Creel was the head of the Committee on Public Information (CPI) for the United States during the Great War, later named World War I after a second world war broke out in the 1940s. In today's Picture from the Past, Creel and former Stanford football coach Pop Warner enjoy dessert at a Dec. 19, 1931, banquet sponsored by the Saratoga Men's Club. President Bert Lyon presided, and honored guests included baseball great Ty Cobb and Don Thompson, a popular Bay Area radio announcer.
As one of the speakers that night, Creel--a newspaperman and prominent muckraker--said that for homefront morale on American holidays he sometimes fabricated Allied victories. He said, "If we had gained all that ground, the Allies would have been in Berlin and back many times over." WWI was a deadlock war with high casualties from battles fought in trenches in France. Fighting on the German side was a corporal named Adolph Hitler.
Creel, as head of CPI, urged the press not to print anything about the war that would undermine the U.S. effort or put the United States in a bad light. Although many reporters resented this suggestion of self-imposed censorship, they complied out of fear of government reprisals.
As a result of techniques like Creel's, such movies appeared as To Hell With the Kaiser, The Prussian Cur and The Kaiser, Beast of Berlin. Creel did his job so well that people went a little nuts in their hatred of Germany and things German. German books were burned, the name sauerkraut became "liberty cabbage," hamburgers became "liberty steaks" and frankfurters were replaced by "victory sausages." Stores with German names were sometimes boycotted and broken into, and owners were attacked.
Berlin, Iowa, changed its name to Lincoln, while East Germantown, Ind., became Pershing. Banks, hotels and other businesses with German in their names soon found new identities. Statues of Schiller, Beethoven, Heine and other icons of German culture were defaced. In Texas, the governor tried to fire all aliens on the faculty of the state university, while the College of the City of New York reduced by one point the credit value of each course in the Department of German.

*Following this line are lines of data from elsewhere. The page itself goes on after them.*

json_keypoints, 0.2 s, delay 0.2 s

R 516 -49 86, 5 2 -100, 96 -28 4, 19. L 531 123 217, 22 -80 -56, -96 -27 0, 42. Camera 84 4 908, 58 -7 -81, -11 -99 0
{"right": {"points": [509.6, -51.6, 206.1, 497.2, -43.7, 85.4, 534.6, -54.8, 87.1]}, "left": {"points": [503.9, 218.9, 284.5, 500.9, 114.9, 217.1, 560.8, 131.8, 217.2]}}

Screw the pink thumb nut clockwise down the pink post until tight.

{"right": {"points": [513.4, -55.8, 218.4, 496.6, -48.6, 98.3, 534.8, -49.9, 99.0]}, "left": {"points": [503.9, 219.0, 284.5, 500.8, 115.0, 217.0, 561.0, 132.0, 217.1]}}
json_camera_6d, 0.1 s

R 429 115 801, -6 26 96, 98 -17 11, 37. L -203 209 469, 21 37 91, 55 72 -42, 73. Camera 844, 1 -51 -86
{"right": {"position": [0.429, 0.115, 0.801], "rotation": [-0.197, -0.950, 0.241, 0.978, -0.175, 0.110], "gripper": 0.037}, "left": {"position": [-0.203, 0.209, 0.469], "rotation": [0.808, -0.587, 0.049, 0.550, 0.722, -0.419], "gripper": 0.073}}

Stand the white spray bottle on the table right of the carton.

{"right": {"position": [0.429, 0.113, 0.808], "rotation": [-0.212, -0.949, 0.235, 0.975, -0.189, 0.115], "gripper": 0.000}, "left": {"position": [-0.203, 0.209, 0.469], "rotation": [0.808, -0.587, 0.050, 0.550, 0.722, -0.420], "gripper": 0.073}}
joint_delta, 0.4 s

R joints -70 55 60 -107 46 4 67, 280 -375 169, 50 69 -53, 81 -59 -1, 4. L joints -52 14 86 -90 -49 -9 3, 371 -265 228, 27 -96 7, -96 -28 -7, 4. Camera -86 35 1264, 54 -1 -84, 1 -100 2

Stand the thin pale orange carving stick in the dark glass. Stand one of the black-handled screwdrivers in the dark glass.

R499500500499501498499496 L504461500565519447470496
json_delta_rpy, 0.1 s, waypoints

Before the Allies could defeat the Germans on the Western Front, much of the Russian Army on the Eastern Front fighting against Germany quit fighting for the czar when they learned that sawdust rather than gunpowder was in their shells and bullets. Losing part of his army led to the czar's overthrow by the Communists. In our Civil War, Abraham Lincoln's effort was hindered by the same industrial crookery--sawdust in shells. Both of those swindles called for a muckraker like George Creel.
Creel's hillside Los Gatos home was complemented by a sizable barn. The inside walls were covered with posters urging enlistment in the Army and Navy. George R. Kane, then publisher of the Los Gatos Times, was a book collector and collector of ephemera who acquired part of Creel's poster collection and then put it on public display at Forbes Mill Museum.
John Baggerly is now semi-retired. This column is from the Los Gatos Weekly-Times archives.